How the Security Democrats came around

By Benjamin Wallace-Wells
5:00 A.M.

... The debate over whether to remove the President from office will not begin with arguments over Russian meddling in the 2016 Presidential election, or President Trump’s detention of children at the border, or his Administration’s pattern of self-dealing and corruption, but over the question of whether the President held up military aid to the Ukrainian government this summer on the condition that its President provide him with damaging information about the Democratic Presidential candidate Joe Biden.

There are many ways to tell the story of how, exactly, this came to be, but one begins at 9 p.m. on Monday, when the Washington Post published an op-ed by seven freshmen Democratic members of Congress, arguing that the Ukraine allegations, if true, “represent an impeachable offense.” The seven Democrats were not especially famous, but they shared several significant characteristics. Each had a lengthy record of military or intelligence service, each had won a seat in Congress in 2018, each had defeated a Republican incumbent, and each represented a moderate district that was seen as vulnerable to being lost to the Republicans in 2020. The op-ed had a pointed earnestness. “Everything we do harks back to our oaths to defend the country,” the seven freshmen wrote. “These new allegations are a threat to all we have sworn to protect” ...

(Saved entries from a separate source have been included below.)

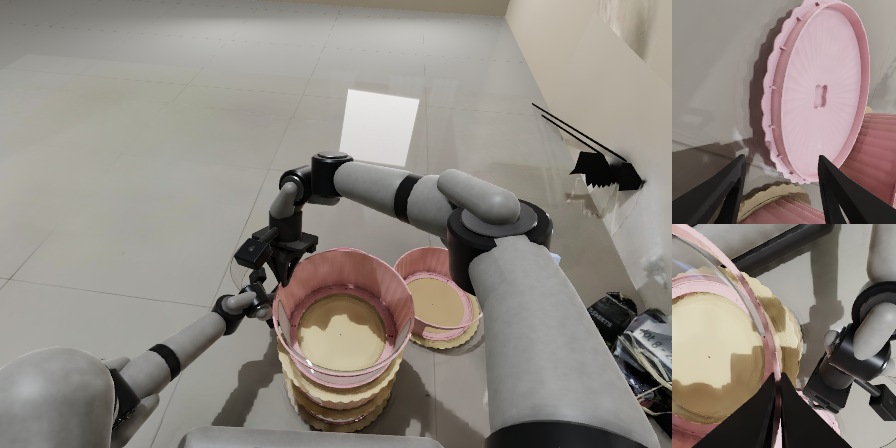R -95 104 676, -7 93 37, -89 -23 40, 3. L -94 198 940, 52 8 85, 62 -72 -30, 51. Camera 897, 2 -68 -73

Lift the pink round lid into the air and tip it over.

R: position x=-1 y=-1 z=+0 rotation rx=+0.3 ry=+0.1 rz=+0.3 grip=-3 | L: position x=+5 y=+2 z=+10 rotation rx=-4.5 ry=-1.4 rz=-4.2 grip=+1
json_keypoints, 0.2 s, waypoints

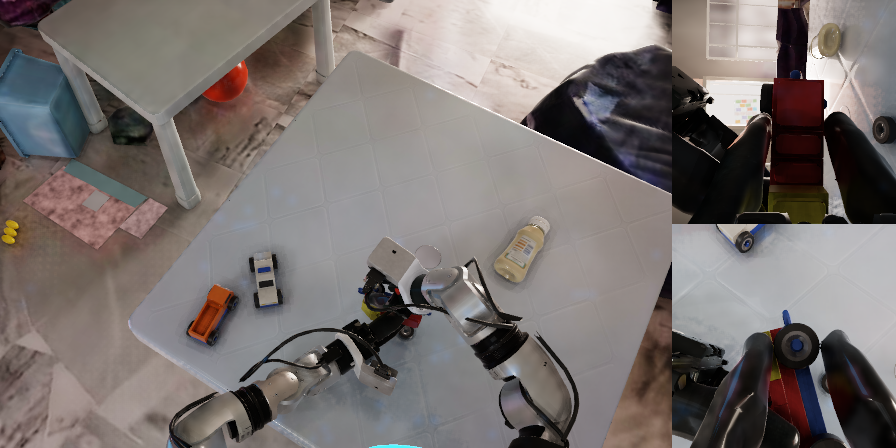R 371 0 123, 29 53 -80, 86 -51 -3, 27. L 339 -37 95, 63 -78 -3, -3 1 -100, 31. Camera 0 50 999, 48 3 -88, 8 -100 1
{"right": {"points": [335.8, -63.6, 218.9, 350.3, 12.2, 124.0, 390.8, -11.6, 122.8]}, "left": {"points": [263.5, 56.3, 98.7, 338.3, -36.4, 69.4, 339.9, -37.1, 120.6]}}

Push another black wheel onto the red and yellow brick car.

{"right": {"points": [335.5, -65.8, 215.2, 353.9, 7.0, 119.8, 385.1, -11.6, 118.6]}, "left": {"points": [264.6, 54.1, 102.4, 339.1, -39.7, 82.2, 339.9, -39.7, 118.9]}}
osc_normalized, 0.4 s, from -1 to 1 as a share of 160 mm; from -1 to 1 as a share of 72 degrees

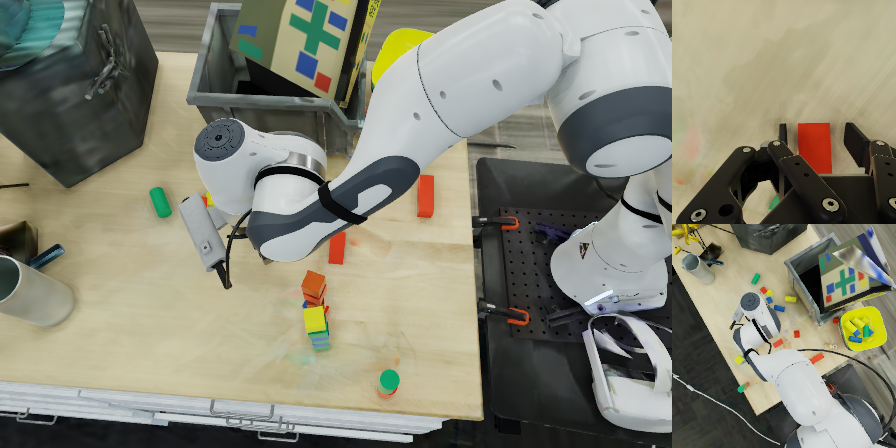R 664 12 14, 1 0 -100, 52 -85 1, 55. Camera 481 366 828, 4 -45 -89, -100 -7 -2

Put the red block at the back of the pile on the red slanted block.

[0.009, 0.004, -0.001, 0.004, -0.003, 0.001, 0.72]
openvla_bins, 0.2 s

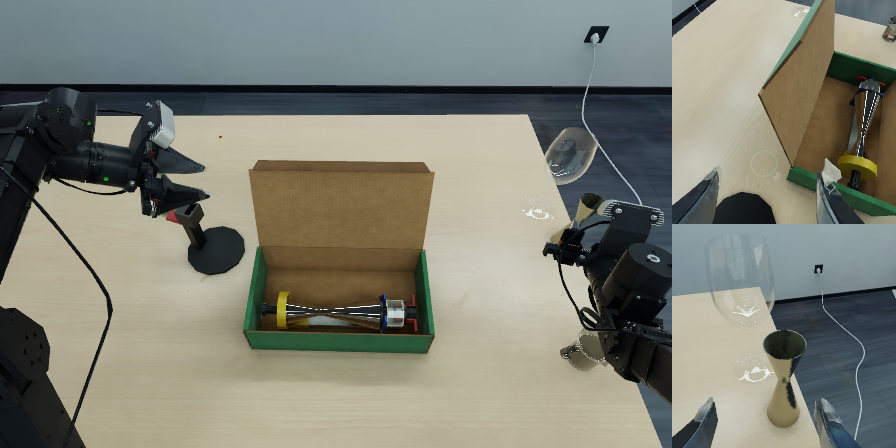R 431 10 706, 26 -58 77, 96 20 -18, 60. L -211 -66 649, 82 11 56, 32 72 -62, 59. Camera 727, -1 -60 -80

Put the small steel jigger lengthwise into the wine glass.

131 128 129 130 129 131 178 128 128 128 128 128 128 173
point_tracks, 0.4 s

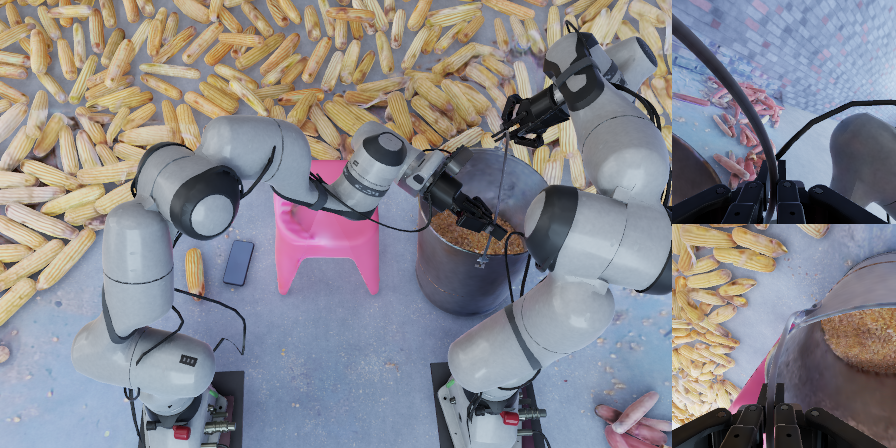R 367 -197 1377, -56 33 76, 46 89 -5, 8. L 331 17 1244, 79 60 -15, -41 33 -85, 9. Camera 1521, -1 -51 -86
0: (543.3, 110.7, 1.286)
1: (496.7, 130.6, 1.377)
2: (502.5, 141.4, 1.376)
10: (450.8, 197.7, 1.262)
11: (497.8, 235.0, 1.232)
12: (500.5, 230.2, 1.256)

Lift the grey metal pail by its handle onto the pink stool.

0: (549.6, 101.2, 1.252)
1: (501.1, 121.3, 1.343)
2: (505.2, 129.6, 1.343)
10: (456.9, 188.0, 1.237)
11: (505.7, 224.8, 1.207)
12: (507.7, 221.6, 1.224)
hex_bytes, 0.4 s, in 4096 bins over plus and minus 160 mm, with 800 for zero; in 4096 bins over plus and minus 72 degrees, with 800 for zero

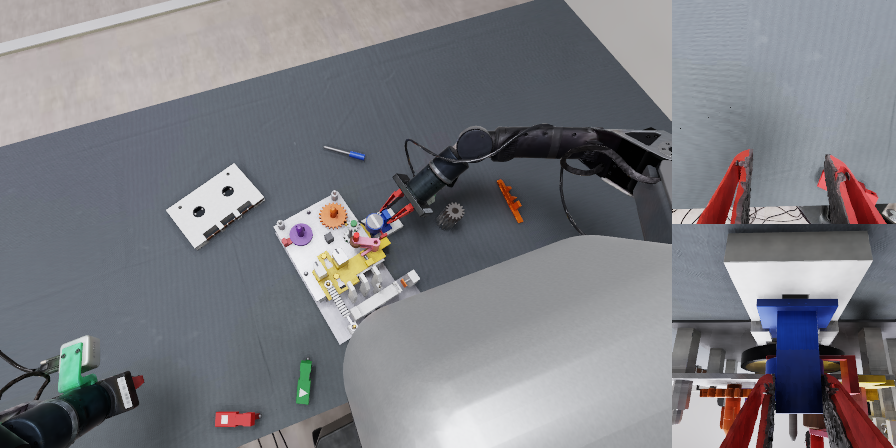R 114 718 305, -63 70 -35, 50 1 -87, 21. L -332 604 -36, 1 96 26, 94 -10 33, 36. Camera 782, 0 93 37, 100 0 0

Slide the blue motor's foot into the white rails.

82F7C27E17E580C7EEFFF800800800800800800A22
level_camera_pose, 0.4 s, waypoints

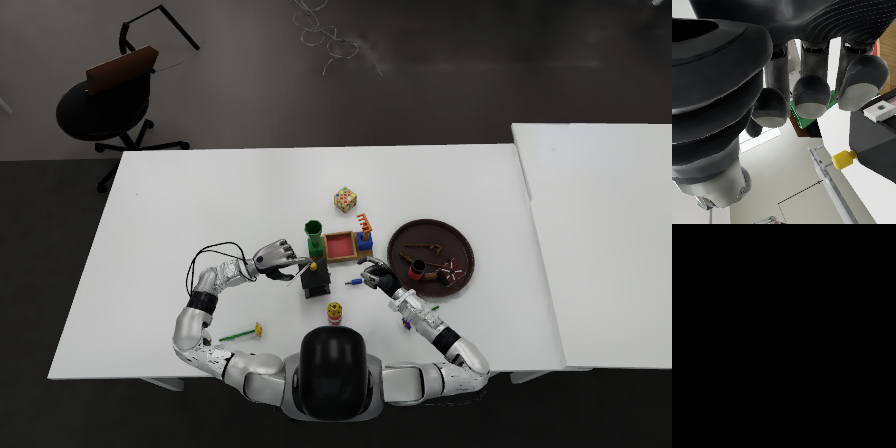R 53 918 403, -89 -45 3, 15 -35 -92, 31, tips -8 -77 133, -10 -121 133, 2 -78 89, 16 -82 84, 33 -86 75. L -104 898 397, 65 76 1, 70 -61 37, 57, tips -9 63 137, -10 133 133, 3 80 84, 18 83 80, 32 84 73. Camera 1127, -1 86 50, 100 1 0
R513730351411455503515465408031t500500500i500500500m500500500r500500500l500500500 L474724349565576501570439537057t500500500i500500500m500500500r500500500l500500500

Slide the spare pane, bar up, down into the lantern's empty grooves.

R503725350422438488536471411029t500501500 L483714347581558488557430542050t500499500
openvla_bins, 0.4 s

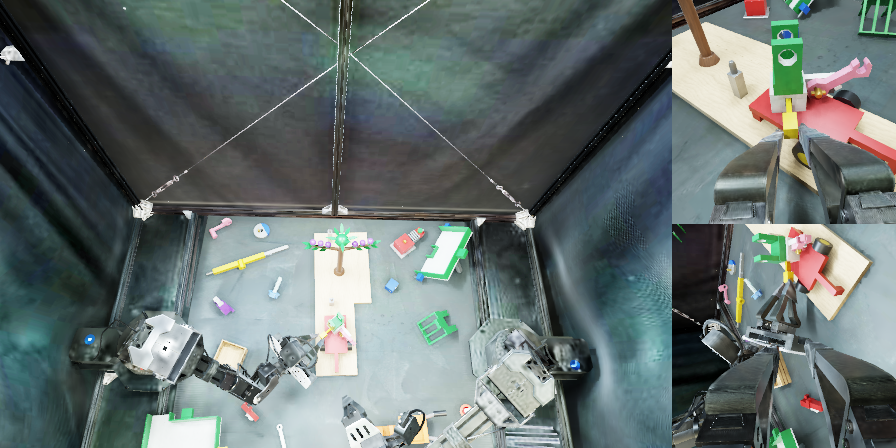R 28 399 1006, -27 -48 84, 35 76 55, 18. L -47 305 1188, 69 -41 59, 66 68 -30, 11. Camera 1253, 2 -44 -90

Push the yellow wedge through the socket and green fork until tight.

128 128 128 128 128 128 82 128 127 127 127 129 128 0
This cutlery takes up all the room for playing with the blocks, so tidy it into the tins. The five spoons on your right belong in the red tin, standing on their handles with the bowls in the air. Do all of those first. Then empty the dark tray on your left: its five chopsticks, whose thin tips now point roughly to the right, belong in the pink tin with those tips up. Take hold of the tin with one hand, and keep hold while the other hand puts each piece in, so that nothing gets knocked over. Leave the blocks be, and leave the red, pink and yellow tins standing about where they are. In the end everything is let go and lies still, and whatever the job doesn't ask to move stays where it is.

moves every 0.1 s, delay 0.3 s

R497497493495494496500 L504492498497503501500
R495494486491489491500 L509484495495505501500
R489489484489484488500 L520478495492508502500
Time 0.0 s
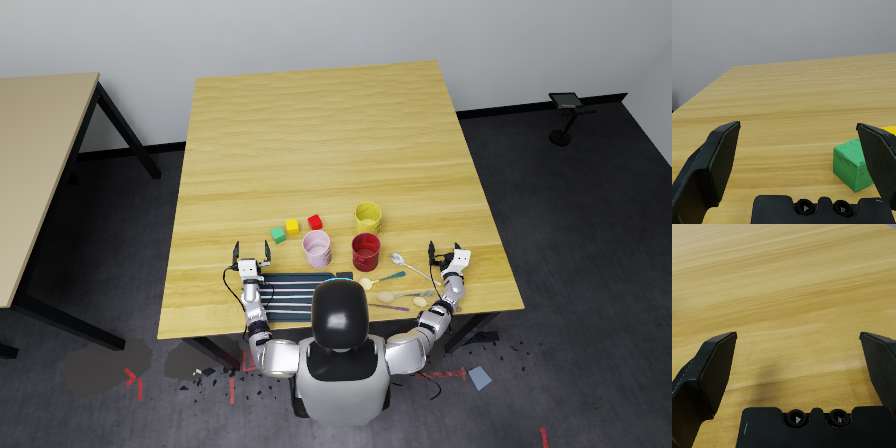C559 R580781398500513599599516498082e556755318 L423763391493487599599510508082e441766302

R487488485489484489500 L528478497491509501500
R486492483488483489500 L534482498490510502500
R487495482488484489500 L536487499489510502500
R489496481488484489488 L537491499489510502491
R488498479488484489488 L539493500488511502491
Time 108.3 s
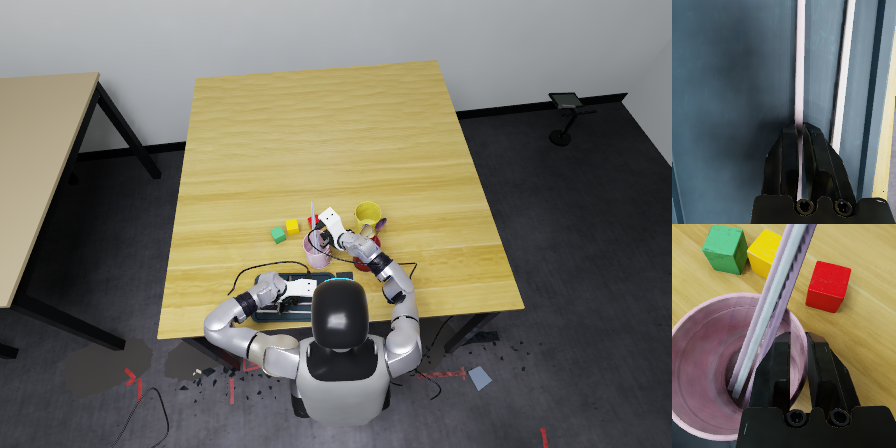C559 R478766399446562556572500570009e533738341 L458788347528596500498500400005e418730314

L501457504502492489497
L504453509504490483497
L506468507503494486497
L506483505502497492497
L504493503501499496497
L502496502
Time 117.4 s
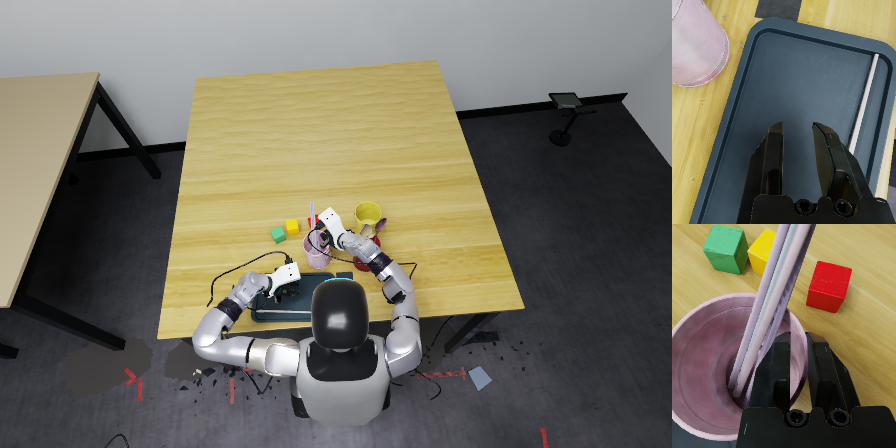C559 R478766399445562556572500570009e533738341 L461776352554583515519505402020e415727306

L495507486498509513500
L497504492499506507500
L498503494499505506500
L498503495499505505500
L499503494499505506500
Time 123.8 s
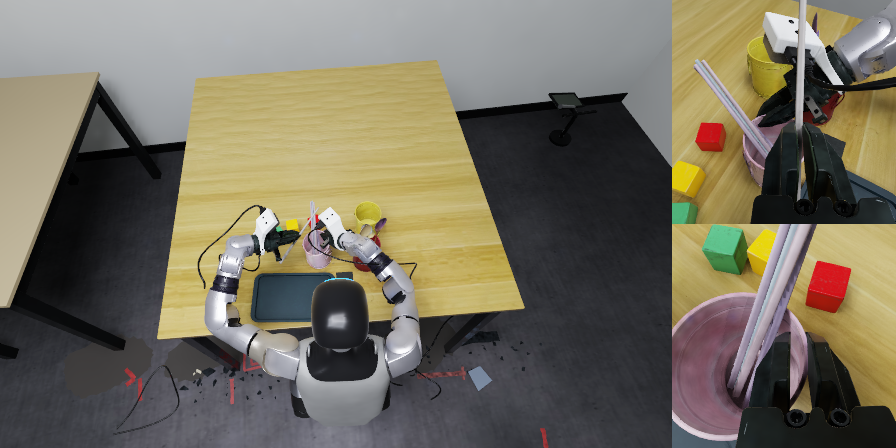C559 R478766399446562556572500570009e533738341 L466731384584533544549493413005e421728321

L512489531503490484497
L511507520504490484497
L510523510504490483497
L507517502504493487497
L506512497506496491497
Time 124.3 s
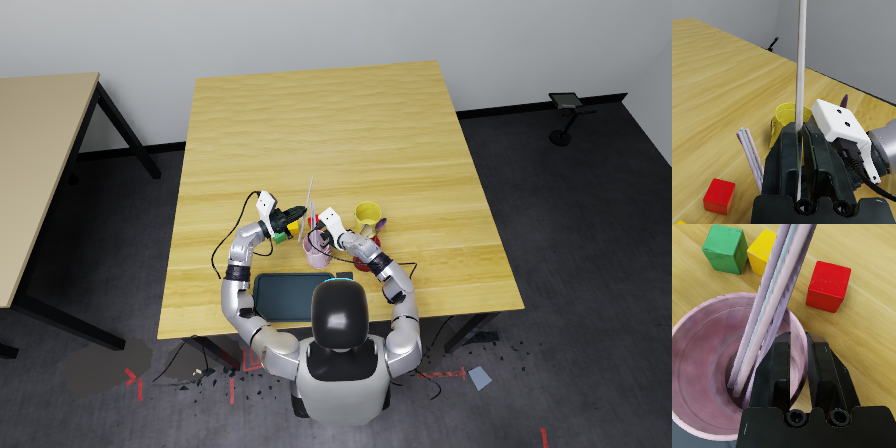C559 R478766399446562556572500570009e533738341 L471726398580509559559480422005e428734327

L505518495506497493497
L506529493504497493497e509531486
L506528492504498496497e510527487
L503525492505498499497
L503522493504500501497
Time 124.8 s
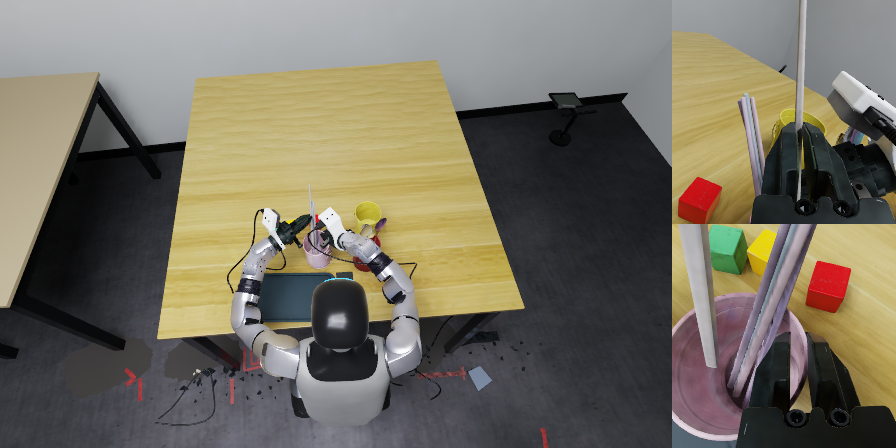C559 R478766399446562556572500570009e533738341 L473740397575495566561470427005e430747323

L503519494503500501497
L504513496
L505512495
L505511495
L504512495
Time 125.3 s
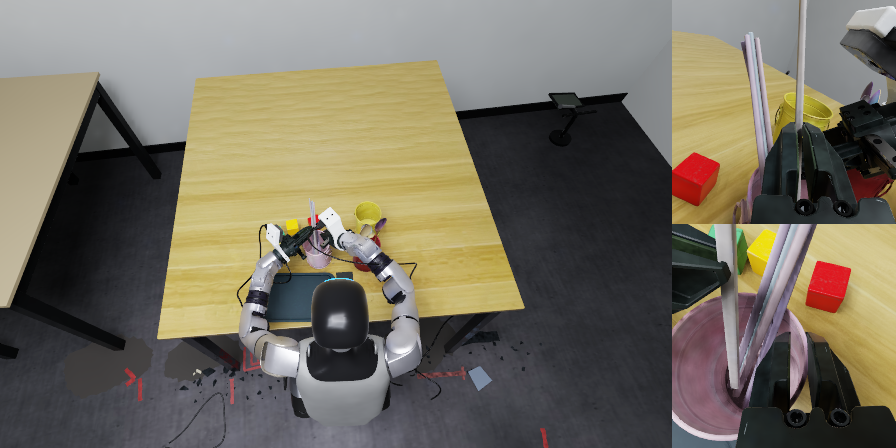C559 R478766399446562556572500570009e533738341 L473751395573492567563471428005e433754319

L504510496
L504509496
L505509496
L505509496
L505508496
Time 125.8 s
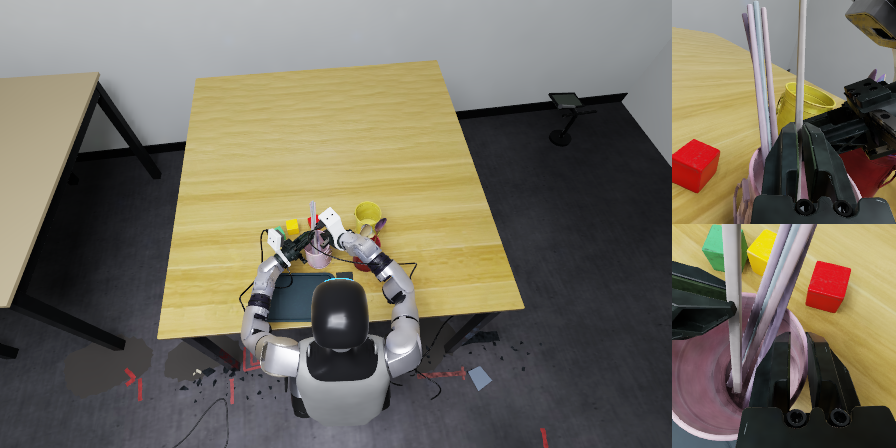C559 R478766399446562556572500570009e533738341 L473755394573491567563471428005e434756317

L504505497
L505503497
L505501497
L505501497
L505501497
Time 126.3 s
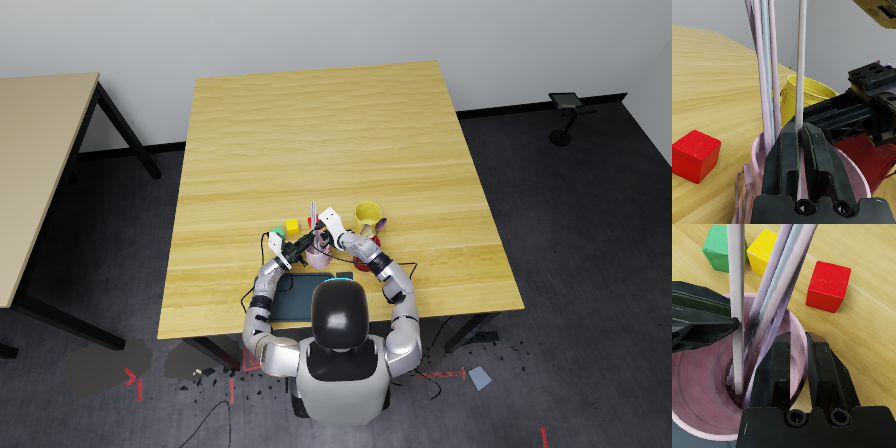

... thirty minutes after the op-ed was published, one of its authors, Elaine Luria, of Virginia, was sitting on Rachel Maddow’s set. Luria is a retired naval commander, and she was wearing her House-member pin as a pendant around her neck. Maddow asked her how she had reached the decision to support impeachment. Luria replied, “Well, my thinking process is, if this particular instance that’s happened, with the President of the United States enlisting a foreign leader to assist him in conducting an investigation that will smear and damage his potential political opponent in the upcoming election, and in the process of doing that potentially withhold foreign aid to that country—if this isn’t impeachable, what is?” She used the word “concise” to describe the case against the President, and she seemed to be making an effort to be concise herself, picking her words carefully.

Luria represents a particular strain of the midterm triumph of 2018—she was a political novice and a national-security lifer who was said to have run not out of ideological conviction but out of a patriotic concern for the fate of the country under Trump. Luria’s co-authors have similar backgrounds ...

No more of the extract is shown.